Floor Trim

[an error occurred while processing this directive] How to Choose and Measure the correct Floor Trim and Flooring Accessories.

If you are fitting a new floor, regardless of what it is, you will need to buy moldings and trims to finish off the job properly and make a good, professional looking finish. A common question is "What type/amount of moldings do I need?" Floor trim comes in a variety of shapes and sizes and this article should enable you to confidently measure and order the correct amount and type for each specific purpose.

Various terminology is used to describe floor moldings; transition strip, corner strip and quadrant for example. Basically what all these terms are describing is what we call floor molding. The illustrations are just to give you an idea of what I am talking about. You may well find that the product you buy is slightly different from these examples. Don't worry, they all do the same job and should look just as good.

Types of Floor Trim

Quarter Round Molding

Quarter Round Floor Molding This type of floor molding is used to cover the expansion gap between the edge of the floor and the wall or skirting board (if there is one). If you have, for example a 1/4(6mm) inch expansion gap, you would purchase a quarter round molding that was approximately 100% wider than the gap. So in this case the molding would be 1/2 (12mm) inch. A cheap way to buy these floor moldings is unfinished - you will need to stain them to match your flooring. Alternatively you can buy them pre-finished in the same material as your floor but obviously at a higher cost. They are widely available from your local hardware store.

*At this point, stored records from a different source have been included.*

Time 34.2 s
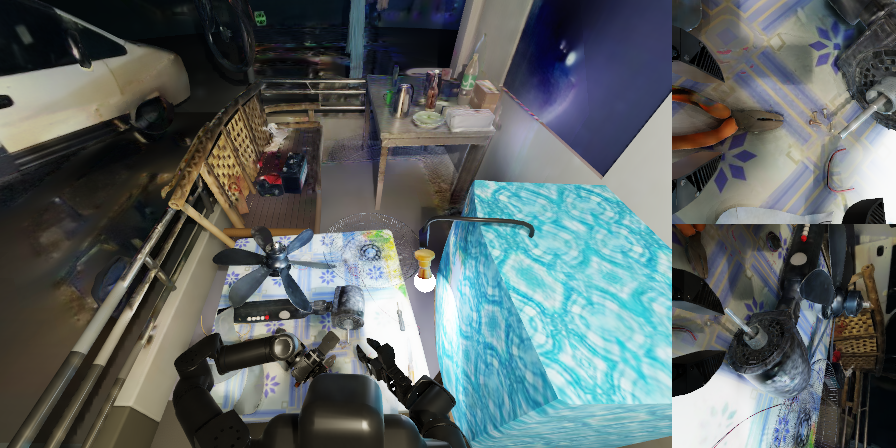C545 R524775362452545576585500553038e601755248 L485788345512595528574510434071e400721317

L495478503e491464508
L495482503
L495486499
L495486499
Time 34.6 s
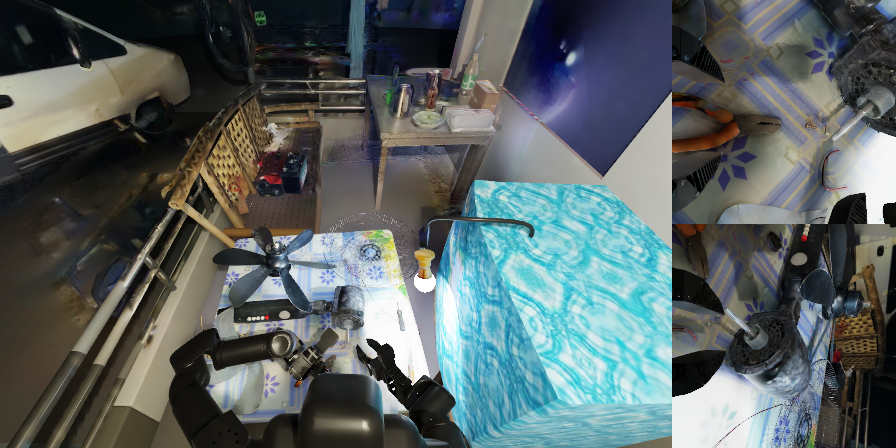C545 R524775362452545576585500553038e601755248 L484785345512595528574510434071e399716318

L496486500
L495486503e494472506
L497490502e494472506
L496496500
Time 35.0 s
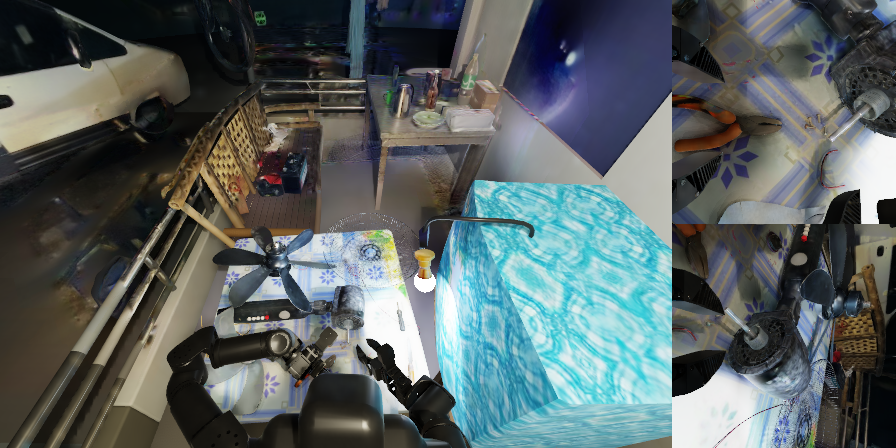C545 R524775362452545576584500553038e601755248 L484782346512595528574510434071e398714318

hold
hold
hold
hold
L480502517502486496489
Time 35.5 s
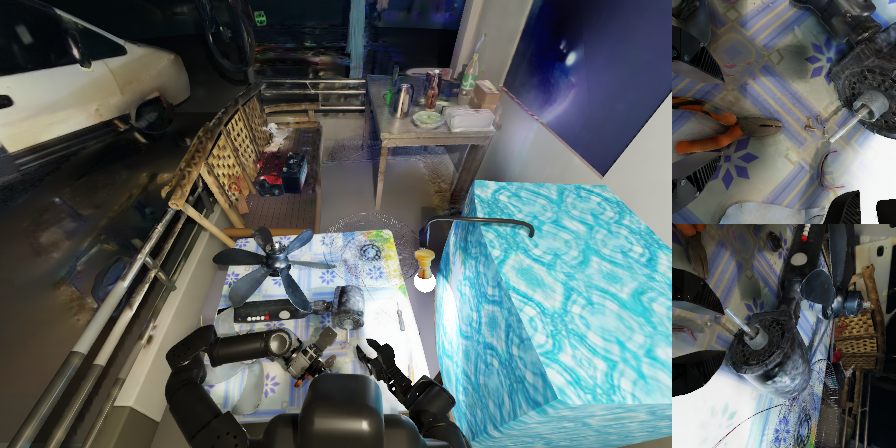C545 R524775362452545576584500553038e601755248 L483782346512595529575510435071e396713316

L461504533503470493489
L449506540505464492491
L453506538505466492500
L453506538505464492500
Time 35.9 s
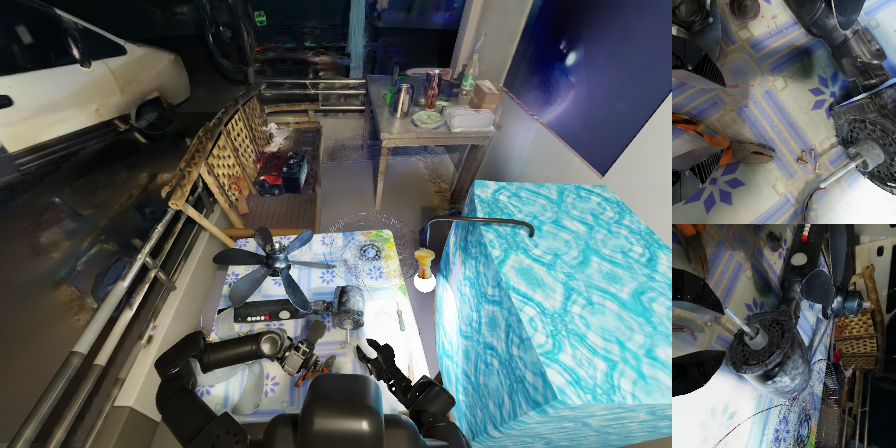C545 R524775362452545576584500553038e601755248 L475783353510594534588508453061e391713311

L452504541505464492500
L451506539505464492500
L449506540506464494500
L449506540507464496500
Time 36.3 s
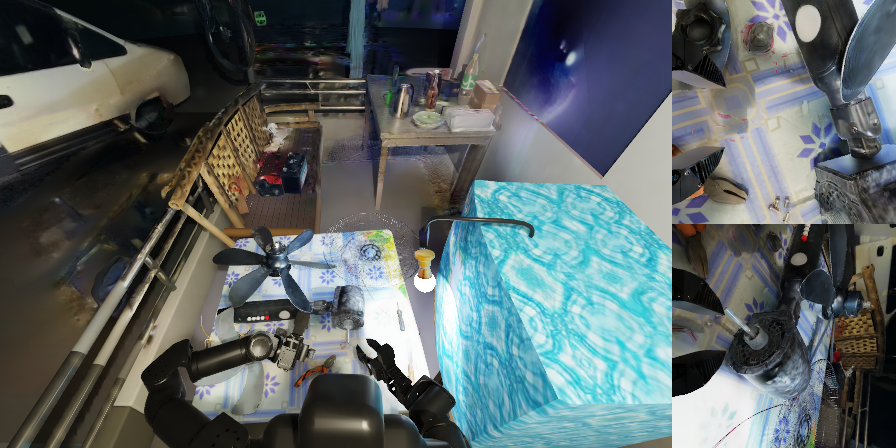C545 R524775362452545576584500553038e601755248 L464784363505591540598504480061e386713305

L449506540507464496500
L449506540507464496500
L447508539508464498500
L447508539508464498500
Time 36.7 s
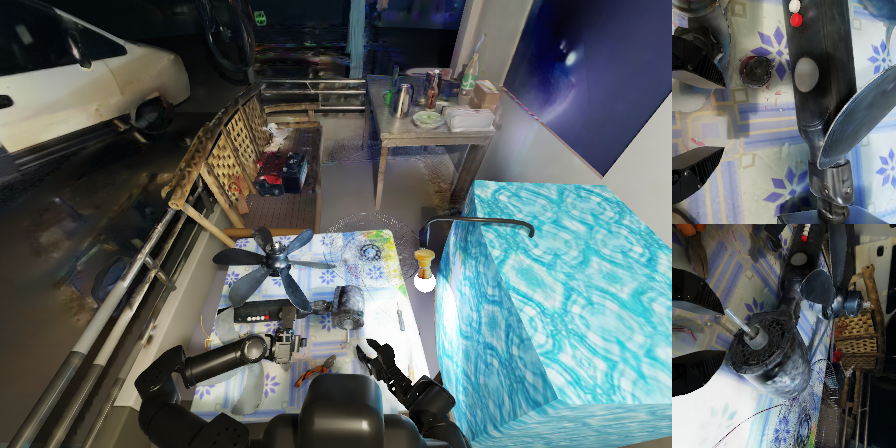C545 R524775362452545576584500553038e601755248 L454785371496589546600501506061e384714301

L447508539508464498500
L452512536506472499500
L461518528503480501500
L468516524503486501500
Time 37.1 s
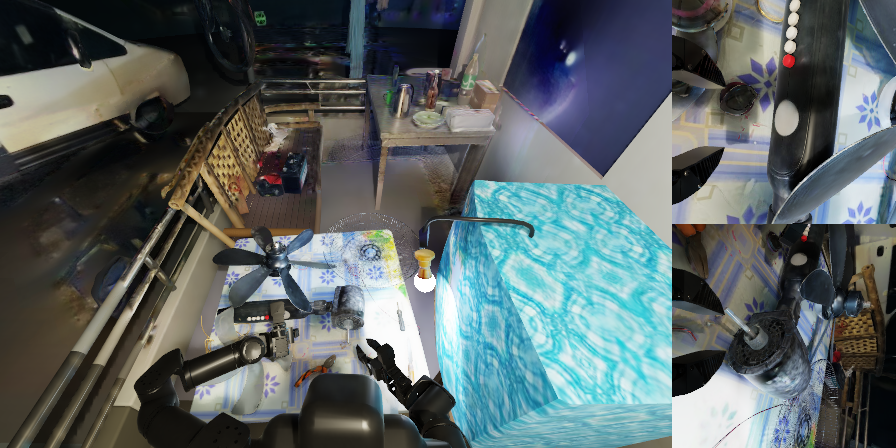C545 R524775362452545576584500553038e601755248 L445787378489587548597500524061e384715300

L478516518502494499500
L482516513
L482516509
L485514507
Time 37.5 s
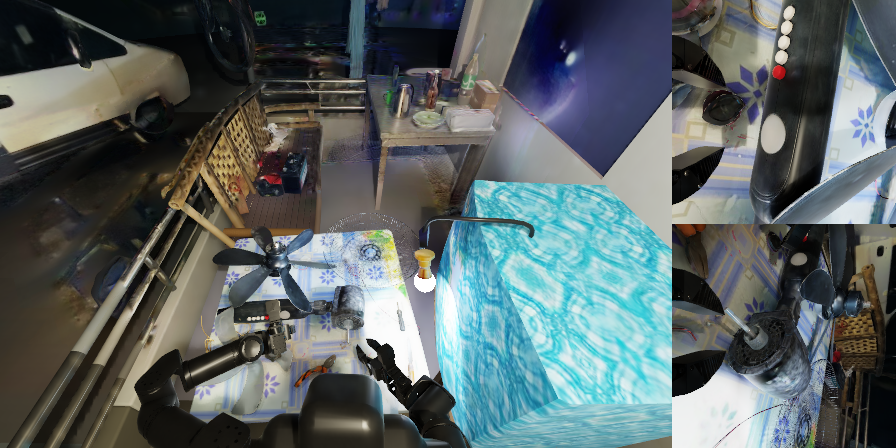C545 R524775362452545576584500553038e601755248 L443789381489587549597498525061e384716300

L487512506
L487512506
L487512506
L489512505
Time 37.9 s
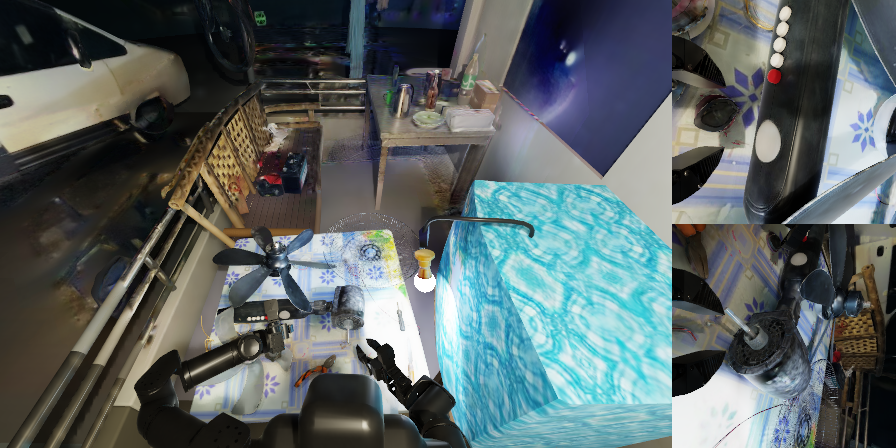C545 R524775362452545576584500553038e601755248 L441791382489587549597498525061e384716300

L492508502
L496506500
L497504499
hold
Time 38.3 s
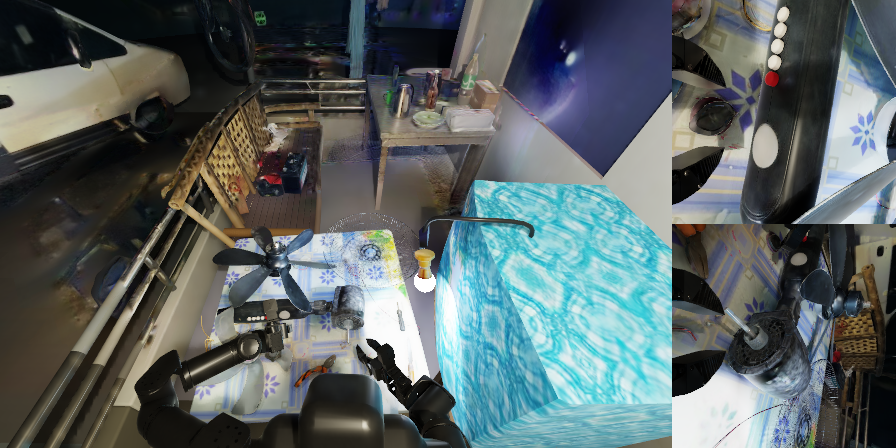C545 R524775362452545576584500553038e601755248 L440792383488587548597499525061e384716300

Square Nose or End Cap Molding

End Cap Floor Molding This type of floor molding is most commonly used to "join" two flooring materials of differing types. The molding provides an easy way to make a professional join without the trouble of butting two flooring types end-to-end; it is quick and will save you a lot of time and trouble. Other uses for it are where there is no need for an expansion gap but you still want to use an edging strip for a more aesthetic look; against metal door tracking, walls, kitchen bench tops, or in fact as an alternative to quarter round.

Reducer Molding

Reducer Floor Molding More specific to joining two flooring materials together, the reducing strip is used where two floors meet but are at differing heights. This is common where two differing flooring materials are used and provides a neat and simple way to solve the problem easily and cheaply. Again, all these moldings are available from your local hardware store, in various materials but commonly wood. They provide a measure of anti-trip protection as well, so there are some safety benefits to using these floor moldings too.

"T" Molding

Where you have two flooring materials that meet at the same height, then you should utilize T Molding. As a jointing solution between connecting rooms, this molding looks professional and is quick and easy to fit. One important factor to consider when using this type of floor molding is that both flooring heights need to be exactly at the same height as each other. I have seen this floor molding used on floors that were clearly not the same height, firstly it looks awful and second, the strip will almost certainly break at some stage of its life, so use wisely. Make sure too, that there is adequate space between the floor edge and the "T" piece of the strip, in other words room to expand and contract.

Stair Nose Molding

Stair Nose Egdning Strip Used to cover the edge of two 90 degree joined edges, this molding is available in either overlapping or flush molding. Overlapping covers more sins than does the flush type and is much easier to fix in place. The molding makes vertical and horizontal joins invisible and looks very professional too.

The problem with using the flush type of floor molding is that the edge of the timber you are sitting the molding over needs to be dead straight. This is fine if you can use it over a factory machined piece of timber, but in practice this isn't always possible, which is why I favor the overlapping type.

How much Floor Molding do I need?

There are a couple of steps to make this an easy job - first, work out what type of molding you are likely to need and second, grab a tape measure and start measuring! But Remember the carpenter's adage...


Measure twice, cut once!

Also, rather than simply adding on 10% to what you actually need, take a look in your local hardware store first and see what lengths the floor molding comes in, that way you can keep wastage to a minimum and keep the job looking professional. In other words, try to buy floor molding that does not have to be joined. For example if you have a wall that is 12 feet long, and molding comes in 13-feet lengths, buy the 13 foot length. Likewise, if you have a 3-foot, 5-foot and 7-foot length to cover for example, write them down then add them up and divide into the available lengths to get the least wastage. So in this example 5 + 7 = 12 (buy one 13 foot length), and buy the smallest length to cover the remaining wall without a join. It's not rocket science, but I've seen so many jobs ruined by people trying to scrimp and save on what is really the least expensive part of the job.

Of course, if you have an extremely long wall or join to cover, then you will have to join the molding. You can always get these moldings specially made for you. Again, this will be at a premium price, but personally I would always spend that little bit extra to get a quality finish that I would be proud to show off.